After this I feel like saying |P(A)|=|P(B)|, but I feel kind of guilty with that.

Any proof, insight, hint, or a one-liner would be appreciated. Thank you

2. Sep 1, 2008

### morphism

You should! It's like saying 3=4 because 1<3 and 1<4!

Let's back-track. We know there is a bijection f:A->B. Can you use this to write down a bijection F:P(A)->P(B)?

3. Sep 1, 2008

### Unassuming

This is a try,

Let a1,a2,...,ai, be a sequence of elements of P(A).

Let b1,b2,...,bi, be a sequence of elements of P(B).

Define F:P(A) --> P(B) as the function that takes an to bn such that n $$\in$$ I, the index function of i.

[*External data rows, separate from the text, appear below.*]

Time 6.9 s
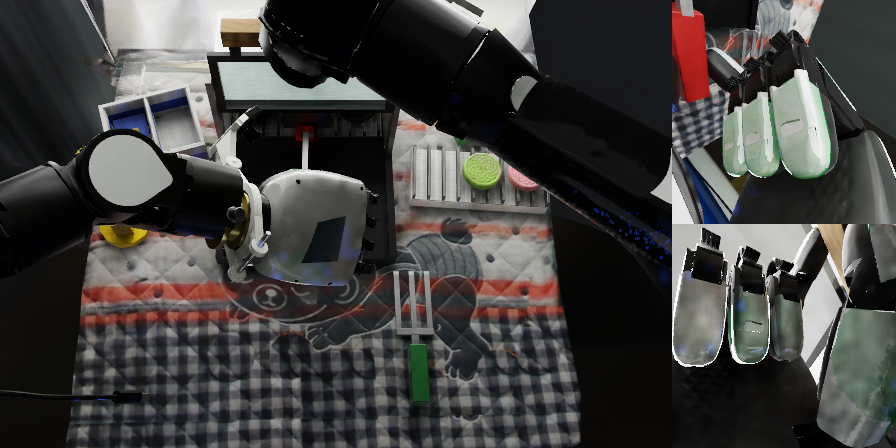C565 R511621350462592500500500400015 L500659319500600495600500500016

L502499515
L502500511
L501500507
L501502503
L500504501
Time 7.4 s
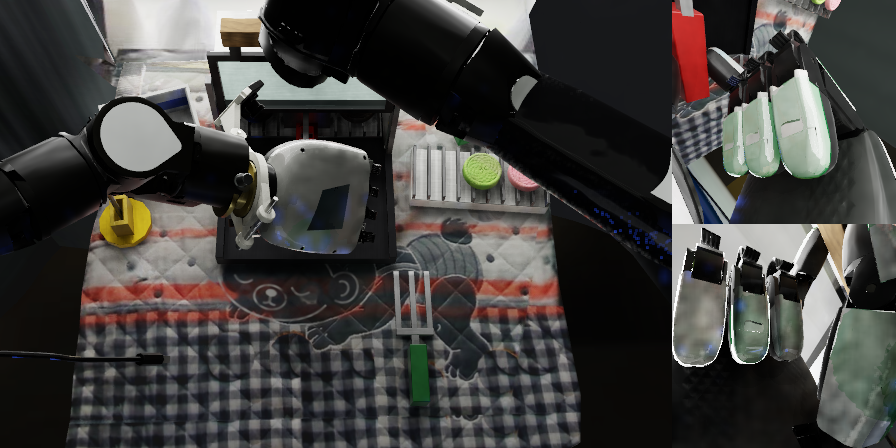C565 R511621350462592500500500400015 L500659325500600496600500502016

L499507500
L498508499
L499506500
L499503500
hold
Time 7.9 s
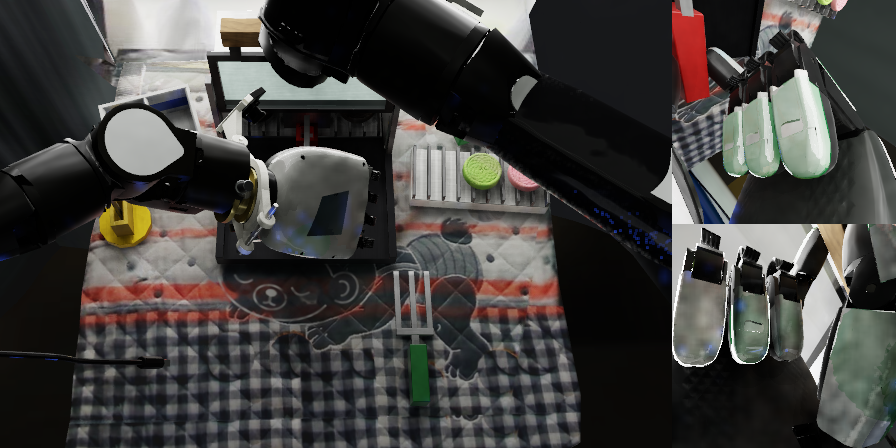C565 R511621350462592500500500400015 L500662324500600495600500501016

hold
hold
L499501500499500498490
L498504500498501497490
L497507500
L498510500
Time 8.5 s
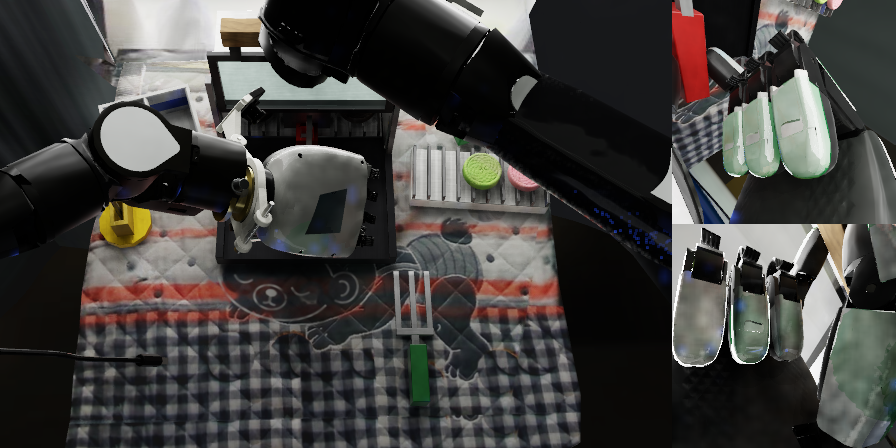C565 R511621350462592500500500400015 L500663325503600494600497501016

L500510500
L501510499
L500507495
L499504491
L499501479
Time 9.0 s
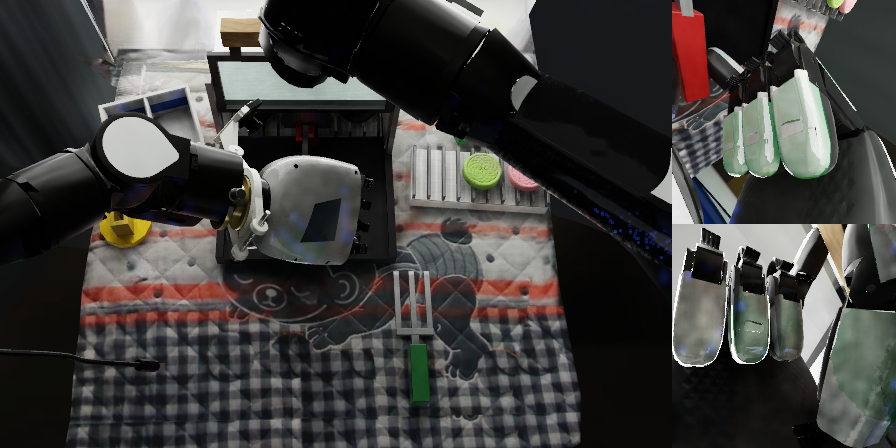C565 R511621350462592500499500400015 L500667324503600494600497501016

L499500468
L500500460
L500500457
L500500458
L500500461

Would this be a bijection?

4. Sep 2, 2008

### HallsofIvy

?? You have not used the fact that A~ B! Also I don't know why you are dealing with sequences. If X is a member of P(A), what can you map it to in P(B)? (X is a set of things in A, and there is a mapping from A to B.)

5. Sep 2, 2008

### Unassuming

This is another try,

Define F: A --> B, we know that F is bijective.
Define G:P(A) --> P(B). Let Xi be any set in P(A).
Then G(Xi) maps to an element of P(B), say Yi.
Since A~B, then P(A)~P(B)

Would this be a bijection?

6. Sep 5, 2008

### morphism

But it doesn't appear that you've actually defined what G is!